Osa Takayuki, Tangkaratt Voot, Sugiyama Masashi
Kyushu Institute of Technology, 2-4 Hibikino, Wakamatsu, Kita-kyushu, 808-0135, Fukuoka, Japan; RIKEN Center for Advanced Intelligence Project, 1-4-1 Nihonbashi, Chuo-ku, 103-0027, Tokyo, Japan.
RIKEN Center for Advanced Intelligence Project, 1-4-1 Nihonbashi, Chuo-ku, 103-0027, Tokyo, Japan.
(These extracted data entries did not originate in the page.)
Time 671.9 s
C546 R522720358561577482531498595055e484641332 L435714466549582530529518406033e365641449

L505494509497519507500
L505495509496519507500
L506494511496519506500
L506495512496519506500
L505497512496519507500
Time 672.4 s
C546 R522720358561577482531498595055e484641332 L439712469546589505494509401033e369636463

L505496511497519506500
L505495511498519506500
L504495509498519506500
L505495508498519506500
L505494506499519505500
Neural Netw. 2022 Aug;152:90-104. doi: 10.1016/j.neunet.2022.04.009. Epub 2022 Apr 16.
Reinforcement learning algorithms are typically limited to learning a single solution for a specified task, even though diverse solutions often exist. Recent studies showed that learning a set of diverse solutions is beneficial because diversity enables robust few-shot adaptation. Although existing methods learn diverse solutions by using the mutual information as unsupervised rewards, such an approach often suffers from the bias of the gradient estimator induced by value function approximation. In this study, we propose a novel method that can learn diverse solutions without suffering the bias problem. In our method, a policy conditioned on a continuous or discrete latent variable is trained by directly maximizing the variational lower bound of the mutual information, instead of using the mutual information as unsupervised rewards as in previous studies. Through extensive experiments on robot locomotion tasks, we demonstrate that the proposed method successfully learns an infinite set of diverse solutions by learning continuous latent variables, which is more challenging than learning a finite number of solutions. Subsequently, we show that our method enables more effective few-shot adaptation compared with existing methods.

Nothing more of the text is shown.